The other issue, after so much political back-and-forth, has simply been getting the word out that the program exists — and convincing parents that applying is worth their trouble.

“Frankly, a lot of folks who are now eligible may not even be aware that the program exists,” said Michelle Villegas, an attorney with Kids in Need of Defense.

Villegas’ organization received a grant from the U.S. State Department to raise awareness of CAM through outreach to legal service providers, schools, clinics and churches in the U.S. and in Central America.

Part of the challenge she said she faces is rebuilding trust with those who do know about CAM because the program has had so many stops and starts. She said word travels about cases like Coreas’.

“Unfortunately, it’s the reality that many immigration policies are political footballs,” Villegas said. “And CAM is one of these programs that is affected by the policies of different administrations.”

Villegas and other supporters believe that, given time and consistency, the CAM program could grow to be a humane and effective tool for making a dent in illegal border crossings. However, political football is still being tossed about, and what will happen in the future is unclear.

Confronted with a global migration crisis and record numbers of migrants at the U.S.-Mexico border, Biden has used parole programs liberally. However, parole — including through CAM — has become increasingly controversial.

In a campaign video, Trump said that, if elected, he would “stop the outrageous abuse of parole authority.” His press secretary wouldn’t say whether Trump would terminate CAM a second time, but advocates on both the right and the left believe he would.

Mark Krikorian, executive director of the Center for Immigration Studies in Washington, D.C., which advocates for reducing immigration, expects Trump would end CAM because, he said, its parole provisions overstep presidential power.

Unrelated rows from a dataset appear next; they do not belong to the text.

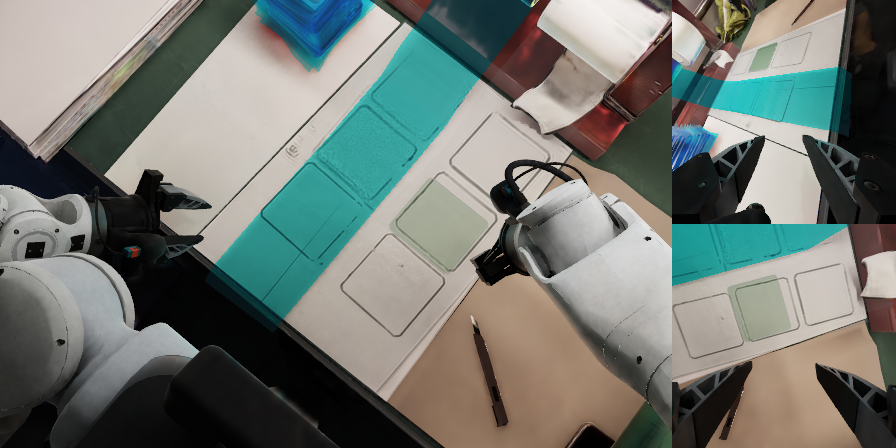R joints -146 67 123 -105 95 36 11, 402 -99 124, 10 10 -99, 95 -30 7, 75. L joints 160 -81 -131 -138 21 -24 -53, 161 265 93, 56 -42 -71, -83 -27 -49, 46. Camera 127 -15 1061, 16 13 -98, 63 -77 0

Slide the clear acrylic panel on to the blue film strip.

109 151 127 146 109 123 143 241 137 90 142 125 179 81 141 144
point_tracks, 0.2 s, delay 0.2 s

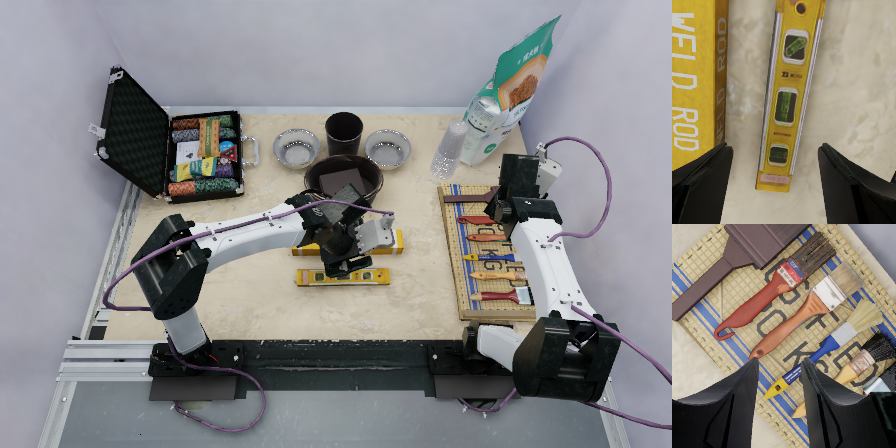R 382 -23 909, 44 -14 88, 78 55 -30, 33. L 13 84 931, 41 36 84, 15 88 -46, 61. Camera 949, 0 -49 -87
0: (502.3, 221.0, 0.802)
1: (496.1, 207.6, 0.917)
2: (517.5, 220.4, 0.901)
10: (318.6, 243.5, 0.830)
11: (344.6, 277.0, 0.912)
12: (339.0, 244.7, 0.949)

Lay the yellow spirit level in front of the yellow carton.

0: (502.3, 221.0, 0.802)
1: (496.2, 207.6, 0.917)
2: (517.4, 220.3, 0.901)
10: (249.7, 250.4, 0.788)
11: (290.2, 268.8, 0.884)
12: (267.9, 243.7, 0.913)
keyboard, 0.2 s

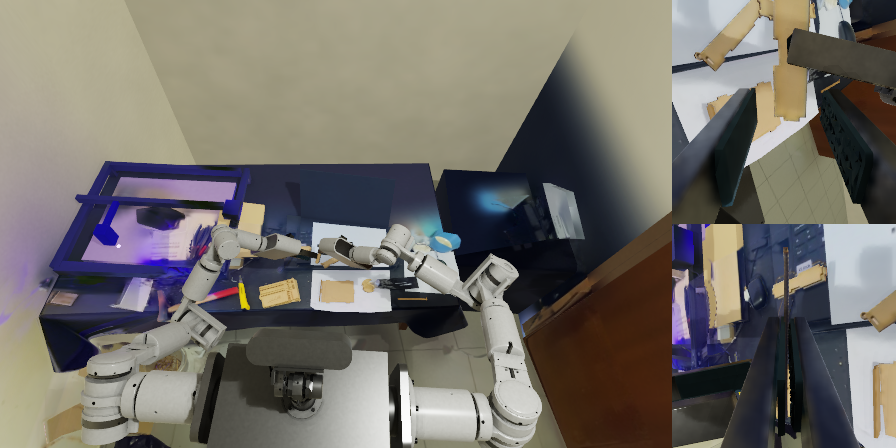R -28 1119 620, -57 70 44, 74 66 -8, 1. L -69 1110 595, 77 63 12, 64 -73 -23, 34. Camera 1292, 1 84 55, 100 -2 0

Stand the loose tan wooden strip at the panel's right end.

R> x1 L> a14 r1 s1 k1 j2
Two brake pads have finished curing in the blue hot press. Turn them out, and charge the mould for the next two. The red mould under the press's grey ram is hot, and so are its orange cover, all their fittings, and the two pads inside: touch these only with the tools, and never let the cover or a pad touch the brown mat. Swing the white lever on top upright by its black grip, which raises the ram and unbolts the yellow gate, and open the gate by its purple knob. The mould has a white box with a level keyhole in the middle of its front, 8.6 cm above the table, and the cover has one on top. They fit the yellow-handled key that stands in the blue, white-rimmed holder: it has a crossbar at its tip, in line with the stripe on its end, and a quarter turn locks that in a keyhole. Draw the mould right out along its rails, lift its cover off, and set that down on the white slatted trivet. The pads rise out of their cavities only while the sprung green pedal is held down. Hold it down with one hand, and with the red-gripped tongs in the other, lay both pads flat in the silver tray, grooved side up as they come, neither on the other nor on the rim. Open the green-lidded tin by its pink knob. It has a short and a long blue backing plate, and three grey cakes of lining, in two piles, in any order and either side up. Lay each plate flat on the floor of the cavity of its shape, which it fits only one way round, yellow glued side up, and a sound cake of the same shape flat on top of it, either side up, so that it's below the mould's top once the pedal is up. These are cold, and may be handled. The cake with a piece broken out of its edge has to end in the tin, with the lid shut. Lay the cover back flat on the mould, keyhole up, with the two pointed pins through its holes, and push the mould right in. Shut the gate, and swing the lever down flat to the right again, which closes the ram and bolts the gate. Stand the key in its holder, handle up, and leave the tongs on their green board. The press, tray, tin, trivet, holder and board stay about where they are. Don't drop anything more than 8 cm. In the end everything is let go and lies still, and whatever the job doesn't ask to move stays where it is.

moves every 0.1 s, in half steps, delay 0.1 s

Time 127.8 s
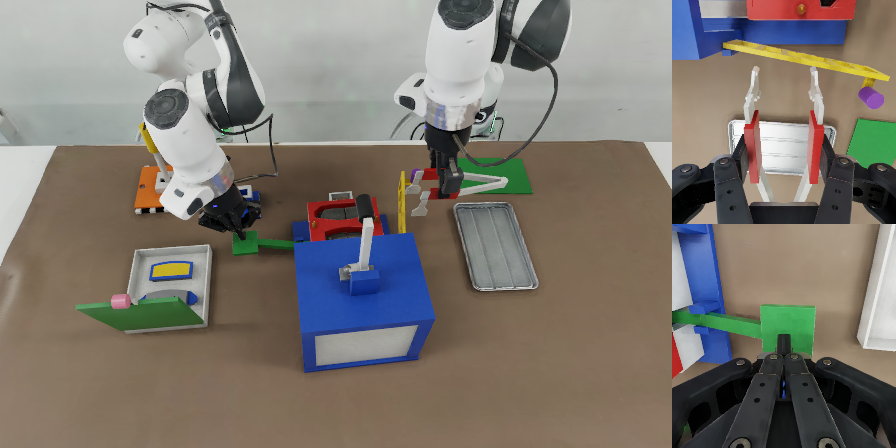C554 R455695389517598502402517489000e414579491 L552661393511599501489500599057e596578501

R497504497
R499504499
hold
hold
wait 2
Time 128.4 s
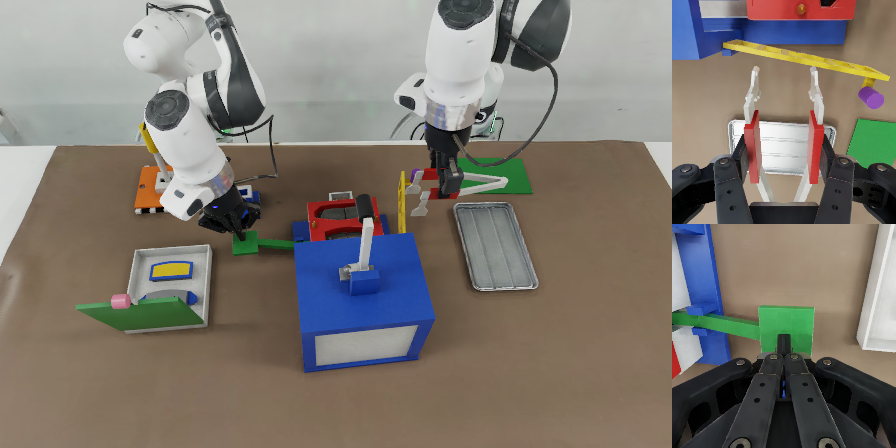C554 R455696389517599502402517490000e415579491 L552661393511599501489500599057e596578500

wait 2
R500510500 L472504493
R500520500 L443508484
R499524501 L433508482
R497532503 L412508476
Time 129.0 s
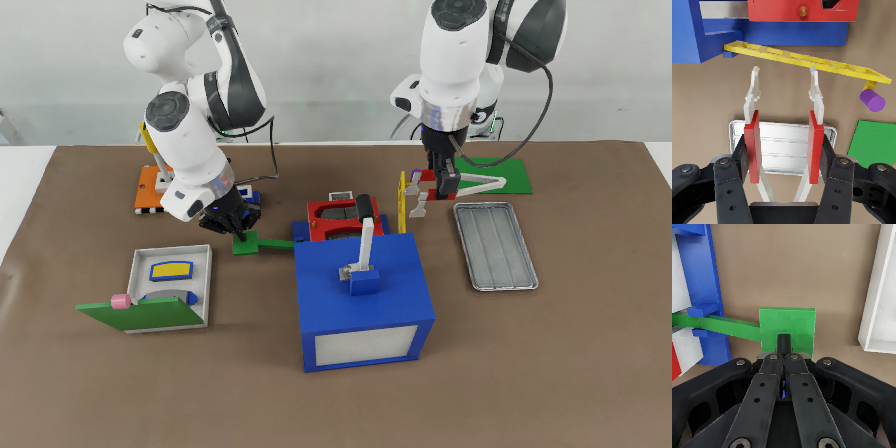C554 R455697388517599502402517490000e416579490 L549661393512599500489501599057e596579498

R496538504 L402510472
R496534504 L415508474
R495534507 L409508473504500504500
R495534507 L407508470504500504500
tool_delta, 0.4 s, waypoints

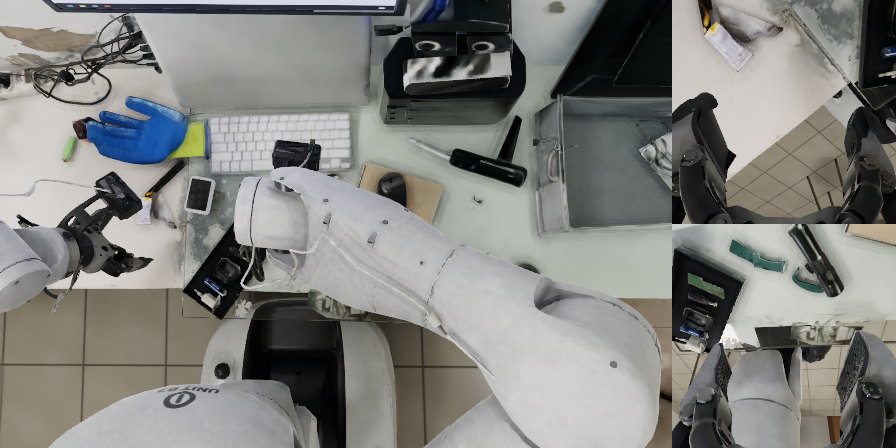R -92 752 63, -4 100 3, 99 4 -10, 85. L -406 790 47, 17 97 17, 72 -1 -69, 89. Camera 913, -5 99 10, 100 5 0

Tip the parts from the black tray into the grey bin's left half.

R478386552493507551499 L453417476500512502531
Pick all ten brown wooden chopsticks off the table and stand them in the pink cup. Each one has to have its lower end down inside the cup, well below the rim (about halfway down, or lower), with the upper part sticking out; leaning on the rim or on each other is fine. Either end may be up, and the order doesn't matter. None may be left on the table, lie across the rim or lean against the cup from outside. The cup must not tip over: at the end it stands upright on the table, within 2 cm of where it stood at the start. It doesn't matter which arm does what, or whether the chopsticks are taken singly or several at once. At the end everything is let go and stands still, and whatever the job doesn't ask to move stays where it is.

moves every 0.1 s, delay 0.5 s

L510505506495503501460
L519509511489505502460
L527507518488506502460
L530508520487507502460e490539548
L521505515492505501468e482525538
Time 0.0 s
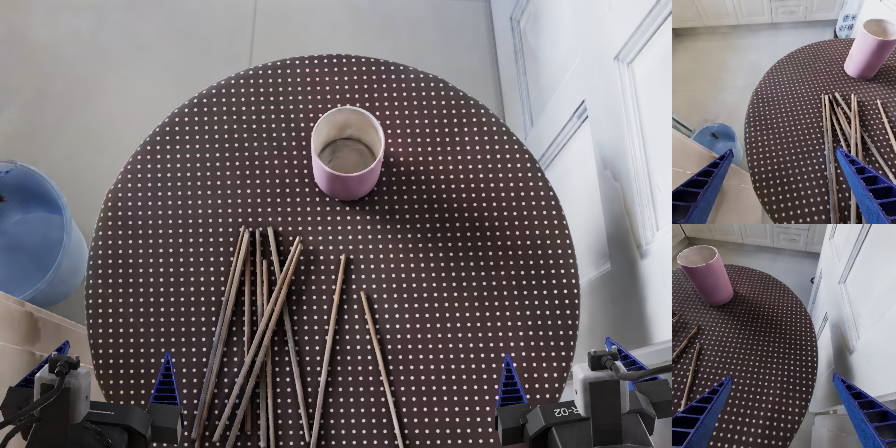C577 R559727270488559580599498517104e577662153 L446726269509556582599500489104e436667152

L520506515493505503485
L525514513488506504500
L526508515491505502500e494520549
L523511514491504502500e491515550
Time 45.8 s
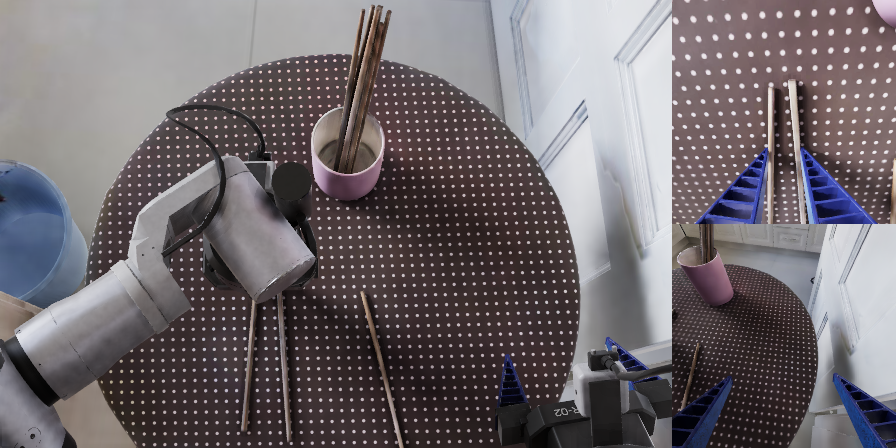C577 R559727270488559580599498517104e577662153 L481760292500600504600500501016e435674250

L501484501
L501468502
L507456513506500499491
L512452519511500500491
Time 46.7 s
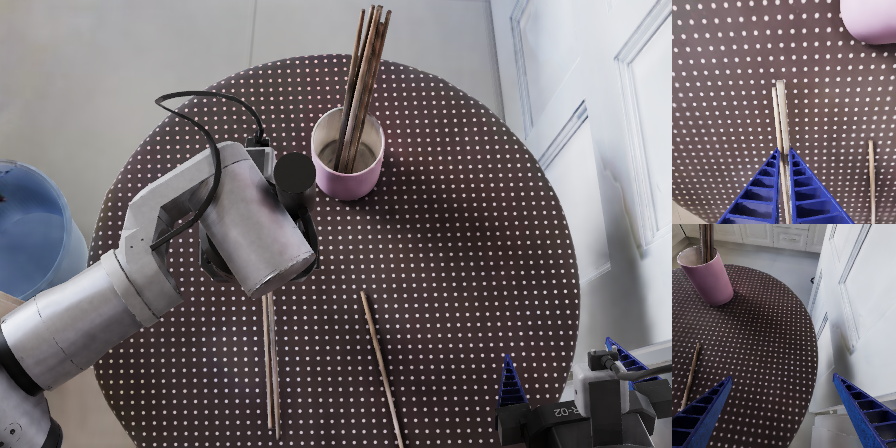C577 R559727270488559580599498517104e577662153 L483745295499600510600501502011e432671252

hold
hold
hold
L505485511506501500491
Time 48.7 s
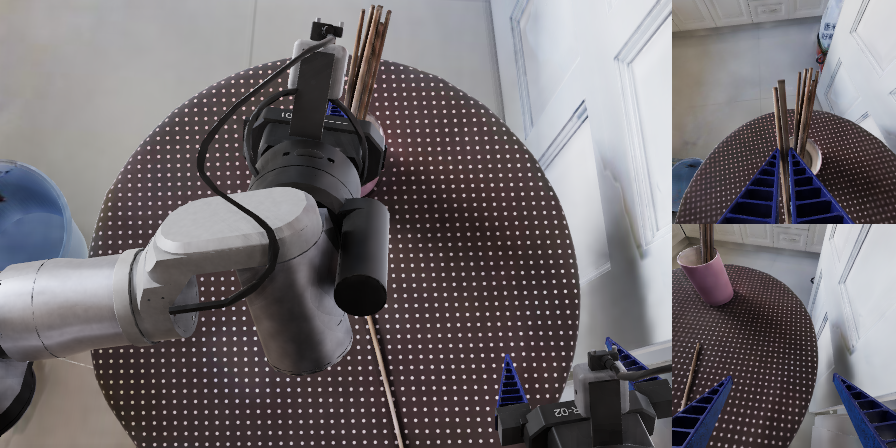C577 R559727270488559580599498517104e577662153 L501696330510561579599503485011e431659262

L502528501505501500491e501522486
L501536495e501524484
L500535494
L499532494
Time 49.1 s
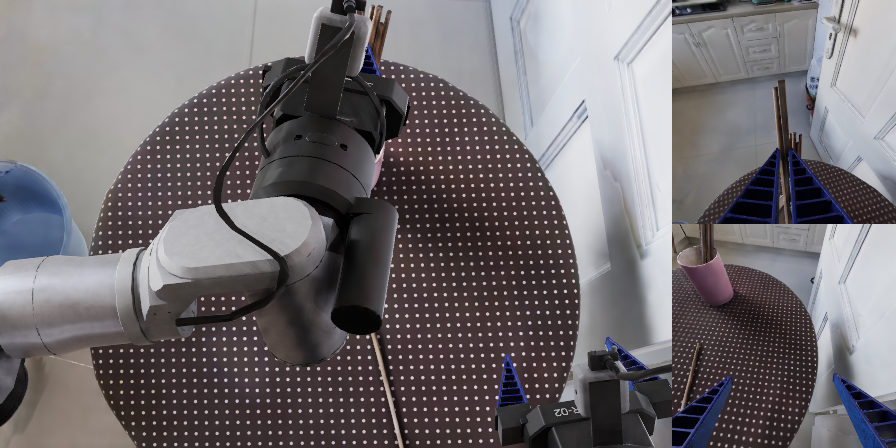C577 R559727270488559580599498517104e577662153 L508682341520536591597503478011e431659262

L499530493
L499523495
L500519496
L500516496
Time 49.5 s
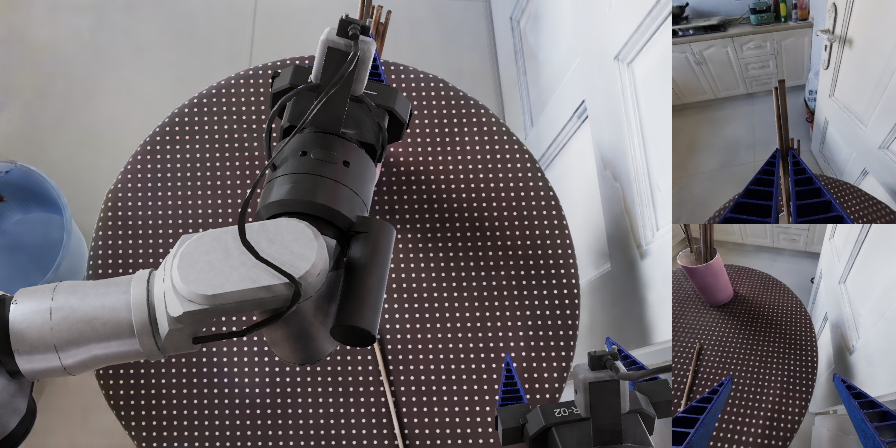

“Parole is supposed to be a narrow emergency power. And this administration, in particular, has used it as a kind of blank check,” he said. “The CAM program, regardless of whom it benefits, is illegitimate in itself. Now, Congress could create a program like that if they wanted to, but they didn’t.”

At the same time, the CAM program is also being challenged in a lawsuit brought by the attorneys general of Texas and other Republican-led states (PDF). Lawyers for parents who’ve intervened in the suit have asked the federal judge to dismiss the case (PDF), saying the states don’t have standing to challenge the program. The judge heard that argument in January and could rule at any time.

Hannah Flamm, a policy counsel with the International Refugee Assistance Program, said the migrant journey across Mexico remains extremely dangerous, so lawful pathways for kids are crucial.

“For many of these families, there is no alternative,” she said. “So maintaining and improving the Central American Minors program is the only way that the United States can offer a meaningful alternative to the dangerous journey that many children undertake… due to their circumstances.”

woman pushes a kid in a swing
Norma Lima and her son Diego, 6, in Menlo Park. (Martin do Nascimento/KQED)

A safe alternative

Norma Lima didn’t want to risk her little boy’s life with a smuggler, yet the separation was unbearable. So, she has nothing but gratitude that Diego could come to her safely through CAM. Getting reacquainted after four years apart took a little time — she said at first, she didn’t even know what foods her son liked.

But now she can see a future for her children to grow up without fear. She recently won her asylum case, which means they are all on a path to U.S. citizenship.

“I’m proud they can grow up here,” she said. “And I’m committed to raising them to respect authority and the values of this country that has opened its doors and helped us so much.”

And Lima said bedtime is the time when her heart is fullest because now she can kiss both of her boys goodnight.